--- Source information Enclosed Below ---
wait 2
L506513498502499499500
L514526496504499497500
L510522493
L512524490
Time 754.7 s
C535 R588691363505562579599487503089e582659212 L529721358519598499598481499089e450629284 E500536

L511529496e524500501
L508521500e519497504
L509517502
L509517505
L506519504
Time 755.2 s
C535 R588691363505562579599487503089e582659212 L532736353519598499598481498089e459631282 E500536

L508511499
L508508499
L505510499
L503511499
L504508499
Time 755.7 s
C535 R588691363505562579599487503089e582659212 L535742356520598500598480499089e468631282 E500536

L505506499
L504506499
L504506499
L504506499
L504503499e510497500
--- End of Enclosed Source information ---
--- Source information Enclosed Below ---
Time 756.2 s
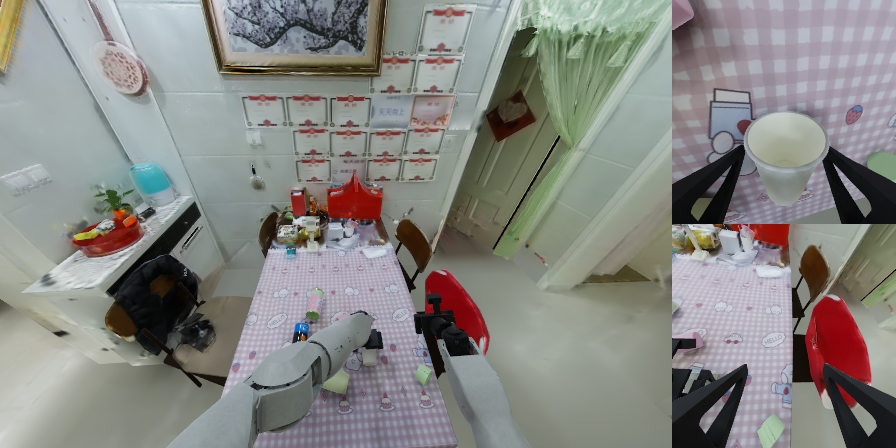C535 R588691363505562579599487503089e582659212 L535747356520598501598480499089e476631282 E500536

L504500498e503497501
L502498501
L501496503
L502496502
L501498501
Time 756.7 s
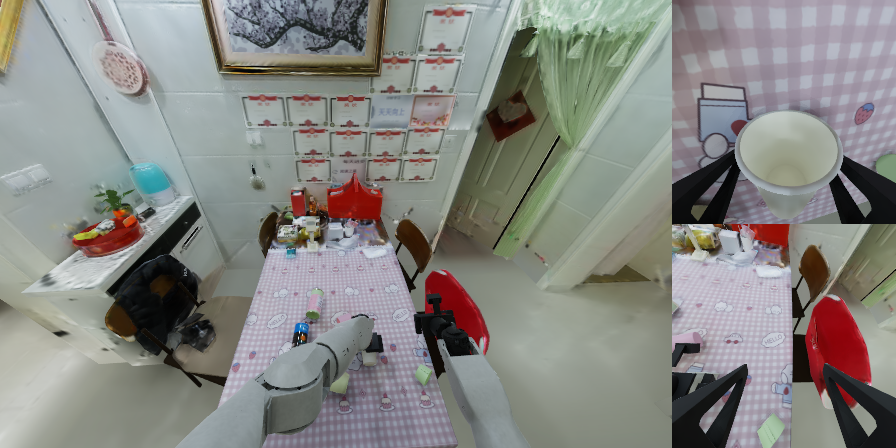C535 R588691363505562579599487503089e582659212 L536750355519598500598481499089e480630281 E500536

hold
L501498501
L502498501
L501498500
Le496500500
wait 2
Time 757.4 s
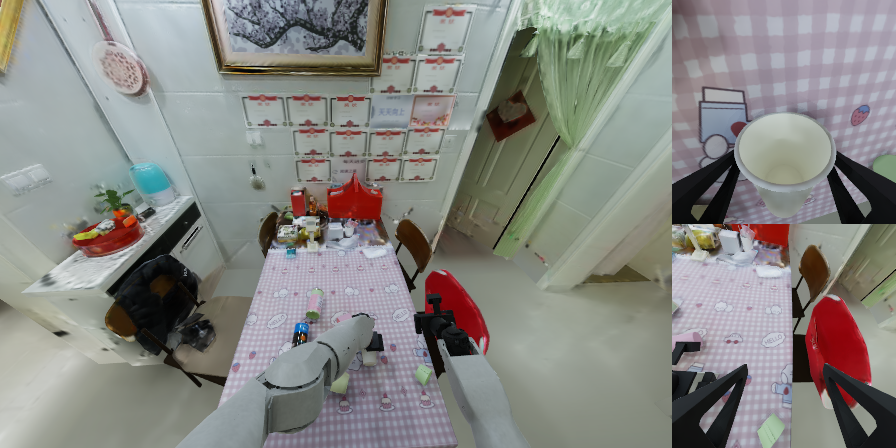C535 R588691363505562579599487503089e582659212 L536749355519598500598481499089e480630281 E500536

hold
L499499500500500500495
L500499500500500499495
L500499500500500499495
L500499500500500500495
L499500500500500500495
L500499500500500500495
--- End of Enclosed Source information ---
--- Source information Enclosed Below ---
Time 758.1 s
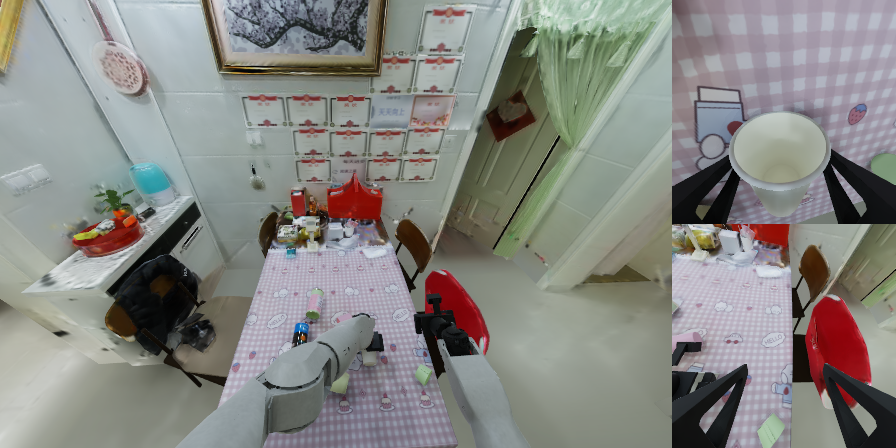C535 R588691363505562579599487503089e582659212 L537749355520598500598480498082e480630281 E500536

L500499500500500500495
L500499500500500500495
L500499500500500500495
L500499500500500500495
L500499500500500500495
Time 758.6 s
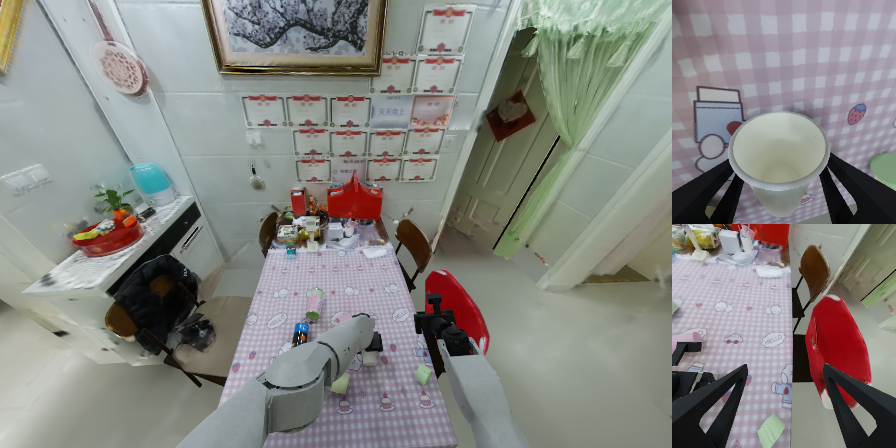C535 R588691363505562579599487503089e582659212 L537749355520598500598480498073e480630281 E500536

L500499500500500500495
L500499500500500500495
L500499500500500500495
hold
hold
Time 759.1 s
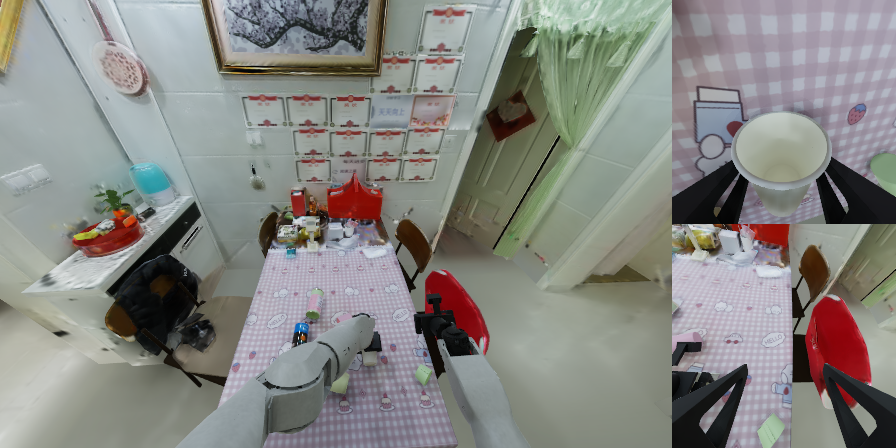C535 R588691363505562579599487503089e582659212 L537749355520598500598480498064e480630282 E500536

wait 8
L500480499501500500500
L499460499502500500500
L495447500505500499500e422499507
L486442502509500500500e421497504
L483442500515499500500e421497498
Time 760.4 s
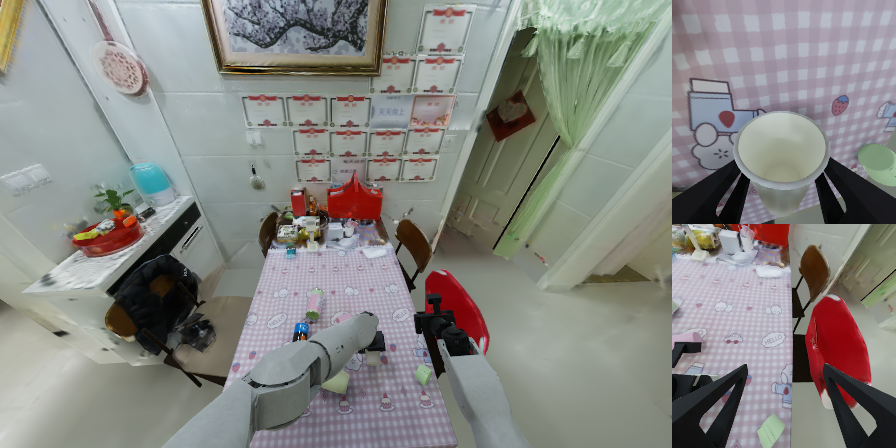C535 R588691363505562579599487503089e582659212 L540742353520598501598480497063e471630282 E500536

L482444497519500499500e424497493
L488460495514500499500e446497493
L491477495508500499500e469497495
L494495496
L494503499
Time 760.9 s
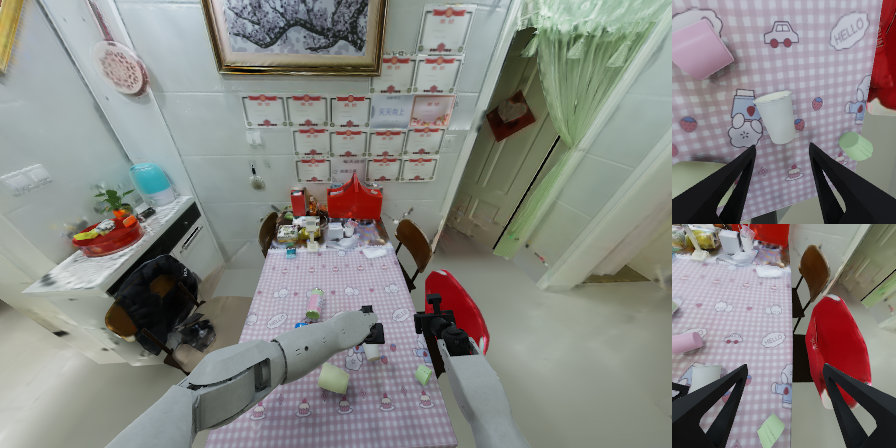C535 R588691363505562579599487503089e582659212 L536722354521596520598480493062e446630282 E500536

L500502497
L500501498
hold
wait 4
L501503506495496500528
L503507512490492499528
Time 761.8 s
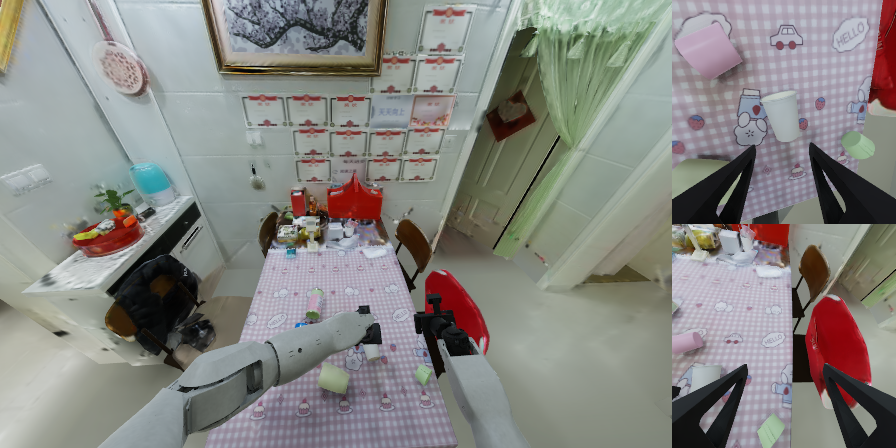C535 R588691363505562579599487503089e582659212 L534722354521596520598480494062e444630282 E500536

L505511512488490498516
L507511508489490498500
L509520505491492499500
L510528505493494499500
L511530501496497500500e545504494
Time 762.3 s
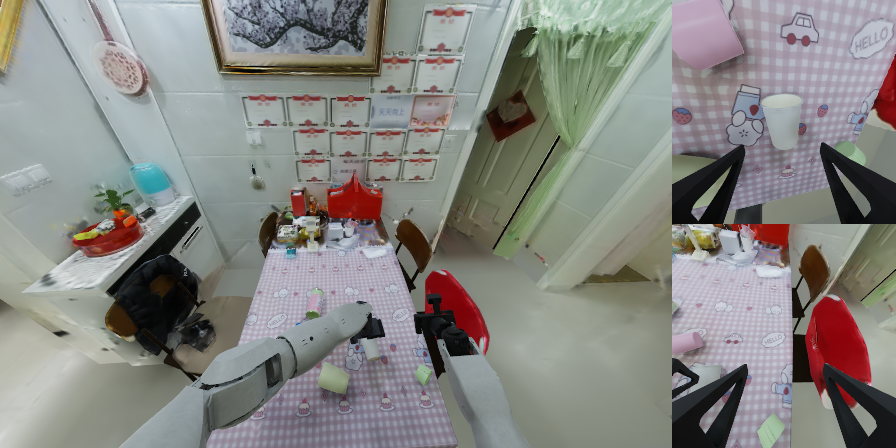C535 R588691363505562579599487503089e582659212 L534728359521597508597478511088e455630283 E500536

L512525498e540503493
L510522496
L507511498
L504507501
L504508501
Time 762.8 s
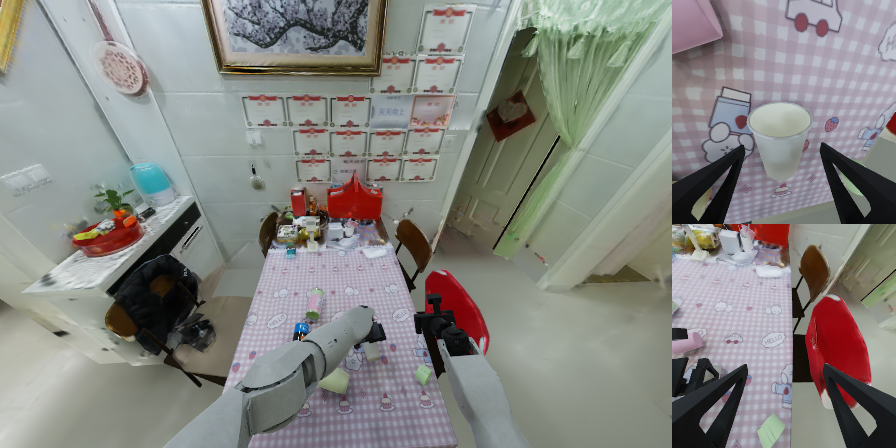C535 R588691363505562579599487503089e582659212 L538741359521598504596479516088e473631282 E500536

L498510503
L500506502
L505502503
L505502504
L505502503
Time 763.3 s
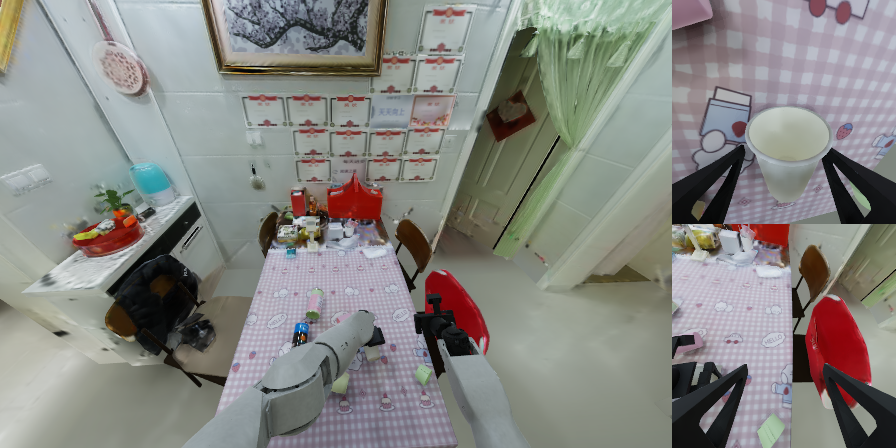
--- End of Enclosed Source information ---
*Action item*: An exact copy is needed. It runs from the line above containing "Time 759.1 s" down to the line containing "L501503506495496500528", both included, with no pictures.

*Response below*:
Time 759.1 s
C535 R588691363505562579599487503089e582659212 L537749355520598500598480498064e480630282 E500536

wait 8
L500480499501500500500
L499460499502500500500
L495447500505500499500e422499507
L486442502509500500500e421497504
L483442500515499500500e421497498
Time 760.4 s
C535 R588691363505562579599487503089e582659212 L540742353520598501598480497063e471630282 E500536

L482444497519500499500e424497493
L488460495514500499500e446497493
L491477495508500499500e469497495
L494495496
L494503499
Time 760.9 s
C535 R588691363505562579599487503089e582659212 L536722354521596520598480493062e446630282 E500536

L500502497
L500501498
hold
wait 4
L501503506495496500528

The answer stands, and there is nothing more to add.